Unsupervised consensus clustering grouped together patients with similar morphology or mutations into 5 morphological and 8 genetic profiles
Machine learning techniques interrogated interdependencies among morphologic features and potential associations with mutations and survival
Morphological interpretation is the standard in diagnosing myelodysplastic syndrome (MDS), but it has limitations, such as varying reliability in pathologic evaluation and lack of integration with genetic data. Somatic events shape morphologic features, but the complexity of morphologic and genetic changes make clear associations challenging. This article interrogates novel clinical subtypes of MDS using a machine learning technique devised to identify patterns of co-occurrence among morphologic features and genomic events. We sequenced 1,079 MDS patients and analyzed bone marrow morphological alterations and other clinical features.
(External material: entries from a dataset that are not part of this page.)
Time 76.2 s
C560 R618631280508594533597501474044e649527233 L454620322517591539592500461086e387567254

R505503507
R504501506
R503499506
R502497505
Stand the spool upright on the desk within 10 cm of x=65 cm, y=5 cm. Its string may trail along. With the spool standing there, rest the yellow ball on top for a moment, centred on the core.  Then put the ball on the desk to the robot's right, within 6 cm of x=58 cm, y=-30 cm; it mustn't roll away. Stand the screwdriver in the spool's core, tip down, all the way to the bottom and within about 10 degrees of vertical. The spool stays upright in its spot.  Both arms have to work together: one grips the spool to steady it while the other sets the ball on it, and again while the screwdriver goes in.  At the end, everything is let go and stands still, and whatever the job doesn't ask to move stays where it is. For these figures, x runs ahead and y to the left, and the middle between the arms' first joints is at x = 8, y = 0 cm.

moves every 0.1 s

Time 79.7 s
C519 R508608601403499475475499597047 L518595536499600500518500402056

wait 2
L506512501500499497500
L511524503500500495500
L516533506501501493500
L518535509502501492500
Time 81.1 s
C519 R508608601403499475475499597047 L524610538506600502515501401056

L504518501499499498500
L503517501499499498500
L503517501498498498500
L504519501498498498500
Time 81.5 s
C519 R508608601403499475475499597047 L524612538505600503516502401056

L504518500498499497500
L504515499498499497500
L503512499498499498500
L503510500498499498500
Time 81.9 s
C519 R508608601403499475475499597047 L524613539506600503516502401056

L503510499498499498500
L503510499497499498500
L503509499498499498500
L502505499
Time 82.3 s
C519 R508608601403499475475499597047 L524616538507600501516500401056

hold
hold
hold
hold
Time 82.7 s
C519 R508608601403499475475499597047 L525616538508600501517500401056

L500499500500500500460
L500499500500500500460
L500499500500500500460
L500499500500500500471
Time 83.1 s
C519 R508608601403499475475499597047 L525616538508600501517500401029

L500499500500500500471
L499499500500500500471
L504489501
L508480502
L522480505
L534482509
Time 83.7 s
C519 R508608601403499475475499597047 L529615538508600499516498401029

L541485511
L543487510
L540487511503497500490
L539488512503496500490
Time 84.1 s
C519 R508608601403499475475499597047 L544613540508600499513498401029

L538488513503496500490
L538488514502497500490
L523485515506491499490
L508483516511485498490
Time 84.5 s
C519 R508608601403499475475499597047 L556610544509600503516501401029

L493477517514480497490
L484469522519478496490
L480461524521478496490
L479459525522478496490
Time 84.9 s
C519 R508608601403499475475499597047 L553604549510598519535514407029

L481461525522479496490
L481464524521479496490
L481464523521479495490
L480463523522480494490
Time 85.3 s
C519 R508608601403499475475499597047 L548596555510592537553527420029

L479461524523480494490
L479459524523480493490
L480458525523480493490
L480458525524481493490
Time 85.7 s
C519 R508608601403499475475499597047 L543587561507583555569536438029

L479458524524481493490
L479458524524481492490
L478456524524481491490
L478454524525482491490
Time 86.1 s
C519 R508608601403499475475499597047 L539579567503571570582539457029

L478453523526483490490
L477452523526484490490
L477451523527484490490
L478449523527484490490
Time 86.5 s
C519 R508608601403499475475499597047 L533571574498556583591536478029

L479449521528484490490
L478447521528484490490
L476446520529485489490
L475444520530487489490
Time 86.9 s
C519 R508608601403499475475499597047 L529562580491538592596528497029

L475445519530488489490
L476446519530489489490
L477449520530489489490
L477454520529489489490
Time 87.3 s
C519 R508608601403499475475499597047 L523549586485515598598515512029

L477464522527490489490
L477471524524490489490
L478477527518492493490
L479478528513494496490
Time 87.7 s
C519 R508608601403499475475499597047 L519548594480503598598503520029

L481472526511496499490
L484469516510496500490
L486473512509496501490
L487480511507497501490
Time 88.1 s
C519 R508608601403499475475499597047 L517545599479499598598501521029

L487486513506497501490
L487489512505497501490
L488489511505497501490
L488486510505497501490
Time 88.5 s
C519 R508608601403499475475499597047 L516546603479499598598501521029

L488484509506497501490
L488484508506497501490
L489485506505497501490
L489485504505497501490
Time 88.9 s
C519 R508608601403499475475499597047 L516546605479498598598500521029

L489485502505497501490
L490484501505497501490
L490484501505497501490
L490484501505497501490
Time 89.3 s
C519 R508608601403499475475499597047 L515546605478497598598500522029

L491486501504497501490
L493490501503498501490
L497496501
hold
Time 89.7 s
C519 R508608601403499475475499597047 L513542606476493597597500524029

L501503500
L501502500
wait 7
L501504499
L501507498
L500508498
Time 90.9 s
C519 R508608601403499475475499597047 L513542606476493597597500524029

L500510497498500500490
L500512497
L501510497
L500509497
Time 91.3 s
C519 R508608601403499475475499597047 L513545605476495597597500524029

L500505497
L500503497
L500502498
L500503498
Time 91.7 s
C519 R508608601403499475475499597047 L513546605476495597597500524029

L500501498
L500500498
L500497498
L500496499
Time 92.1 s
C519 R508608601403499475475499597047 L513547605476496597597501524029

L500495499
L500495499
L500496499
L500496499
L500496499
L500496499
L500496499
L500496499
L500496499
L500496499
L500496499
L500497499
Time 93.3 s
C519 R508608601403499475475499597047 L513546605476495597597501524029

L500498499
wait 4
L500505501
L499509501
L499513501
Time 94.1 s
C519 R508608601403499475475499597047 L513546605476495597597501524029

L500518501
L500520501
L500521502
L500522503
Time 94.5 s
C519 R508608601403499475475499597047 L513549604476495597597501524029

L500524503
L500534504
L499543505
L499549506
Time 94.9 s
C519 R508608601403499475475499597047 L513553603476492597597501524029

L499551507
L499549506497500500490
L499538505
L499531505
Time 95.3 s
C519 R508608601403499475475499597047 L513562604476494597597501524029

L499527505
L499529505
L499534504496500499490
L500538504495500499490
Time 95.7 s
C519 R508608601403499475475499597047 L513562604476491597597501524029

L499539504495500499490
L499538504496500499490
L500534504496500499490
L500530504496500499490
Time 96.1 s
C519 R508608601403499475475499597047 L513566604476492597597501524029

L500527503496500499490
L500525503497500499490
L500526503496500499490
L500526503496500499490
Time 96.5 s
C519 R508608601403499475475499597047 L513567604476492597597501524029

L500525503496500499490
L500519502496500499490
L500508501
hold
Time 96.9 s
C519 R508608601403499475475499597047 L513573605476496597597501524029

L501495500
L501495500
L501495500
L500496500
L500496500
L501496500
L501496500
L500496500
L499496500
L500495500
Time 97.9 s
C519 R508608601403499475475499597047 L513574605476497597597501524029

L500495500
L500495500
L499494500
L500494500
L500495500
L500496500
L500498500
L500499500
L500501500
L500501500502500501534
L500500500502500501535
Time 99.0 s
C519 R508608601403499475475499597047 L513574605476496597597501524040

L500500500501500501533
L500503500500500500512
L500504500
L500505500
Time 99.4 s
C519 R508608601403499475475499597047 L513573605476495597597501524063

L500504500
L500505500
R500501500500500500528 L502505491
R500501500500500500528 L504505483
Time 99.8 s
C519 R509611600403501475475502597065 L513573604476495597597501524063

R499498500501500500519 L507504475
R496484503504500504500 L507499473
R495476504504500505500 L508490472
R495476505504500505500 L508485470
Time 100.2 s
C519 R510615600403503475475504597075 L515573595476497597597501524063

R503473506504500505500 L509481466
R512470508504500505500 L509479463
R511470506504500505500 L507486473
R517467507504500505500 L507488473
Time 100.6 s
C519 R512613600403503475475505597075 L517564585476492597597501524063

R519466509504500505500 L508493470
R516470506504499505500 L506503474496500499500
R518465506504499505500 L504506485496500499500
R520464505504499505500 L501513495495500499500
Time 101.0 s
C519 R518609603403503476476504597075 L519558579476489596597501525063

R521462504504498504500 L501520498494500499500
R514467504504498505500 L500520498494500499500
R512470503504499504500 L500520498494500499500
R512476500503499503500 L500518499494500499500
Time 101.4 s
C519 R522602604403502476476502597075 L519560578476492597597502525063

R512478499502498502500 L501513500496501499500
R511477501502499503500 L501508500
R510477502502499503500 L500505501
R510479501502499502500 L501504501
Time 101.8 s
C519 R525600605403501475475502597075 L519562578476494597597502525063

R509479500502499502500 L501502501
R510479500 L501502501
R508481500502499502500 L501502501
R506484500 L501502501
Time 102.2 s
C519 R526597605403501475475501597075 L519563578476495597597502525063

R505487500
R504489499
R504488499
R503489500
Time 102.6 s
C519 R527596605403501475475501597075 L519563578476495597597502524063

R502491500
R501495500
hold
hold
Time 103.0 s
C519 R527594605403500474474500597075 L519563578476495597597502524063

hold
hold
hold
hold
A total of 1,929 somatic mutations were identified. Five distinct morphologic profiles with unique clinical characteristics were defined. 77% of higher-risk patients clustered in profile-1. All lower-risk patients clustered into the remaining 4 profiles: profile-2 was characterized by pancytopenia, profile-3 by monocytosis, profile-4 by elevated megakaryocytes, and profile-5 by erythroid dysplasia. These profiles could also separate patients with different prognosis. Lower-risk MDS patients were classified into eight genetic signatures (e.g. signature-A had TET2 mutations, signature-B had both TET2 and SRSF2 mutations and signature-G had SF3B1 mutations) demonstrating association with specific morphologic profiles. Six morphologic profiles/genetic signatures' associations were confirmed in a separate analysis of an independent cohort. Our study demonstrates that non-random or even pathognomonic relationships between morphology and genotype to define clinical features can be identified. This is the first comprehensive implementation of machine learning algorithms to elucidate potential intrinsic interdependencies among genetic lesions, morphologies, and clinical prognostic in attributes of MDS.